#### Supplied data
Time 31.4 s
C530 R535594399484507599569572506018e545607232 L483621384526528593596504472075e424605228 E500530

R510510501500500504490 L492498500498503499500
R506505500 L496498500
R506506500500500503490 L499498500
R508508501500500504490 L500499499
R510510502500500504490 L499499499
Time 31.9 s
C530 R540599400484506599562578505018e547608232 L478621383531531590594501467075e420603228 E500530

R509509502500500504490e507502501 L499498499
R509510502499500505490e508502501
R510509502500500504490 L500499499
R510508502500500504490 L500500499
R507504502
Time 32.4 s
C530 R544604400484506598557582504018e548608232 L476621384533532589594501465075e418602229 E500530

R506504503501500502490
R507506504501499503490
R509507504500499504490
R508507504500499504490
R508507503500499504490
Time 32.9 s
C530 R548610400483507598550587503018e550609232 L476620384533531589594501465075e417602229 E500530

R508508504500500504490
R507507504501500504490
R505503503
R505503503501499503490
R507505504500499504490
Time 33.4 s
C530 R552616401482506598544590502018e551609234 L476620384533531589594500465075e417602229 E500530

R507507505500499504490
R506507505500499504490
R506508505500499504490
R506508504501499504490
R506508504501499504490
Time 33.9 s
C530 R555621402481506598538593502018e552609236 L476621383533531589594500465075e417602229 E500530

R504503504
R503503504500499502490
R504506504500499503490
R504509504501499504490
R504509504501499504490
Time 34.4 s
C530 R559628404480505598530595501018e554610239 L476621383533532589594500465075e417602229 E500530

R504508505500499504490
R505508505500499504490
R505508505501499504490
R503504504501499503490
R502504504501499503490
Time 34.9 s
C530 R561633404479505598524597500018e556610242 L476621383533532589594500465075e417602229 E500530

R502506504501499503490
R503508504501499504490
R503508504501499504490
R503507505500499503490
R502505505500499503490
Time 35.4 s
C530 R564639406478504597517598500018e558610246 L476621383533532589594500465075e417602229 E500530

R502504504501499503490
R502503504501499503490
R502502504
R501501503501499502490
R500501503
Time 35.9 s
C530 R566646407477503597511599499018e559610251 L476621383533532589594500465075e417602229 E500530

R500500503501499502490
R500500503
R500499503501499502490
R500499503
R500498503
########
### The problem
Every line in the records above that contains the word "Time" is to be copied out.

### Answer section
Time 31.4 s
Time 31.9 s
Time 32.4 s
Time 32.9 s
Time 33.4 s
Time 33.9 s
Time 34.4 s
Time 34.9 s
Time 35.4 s
Time 35.9 s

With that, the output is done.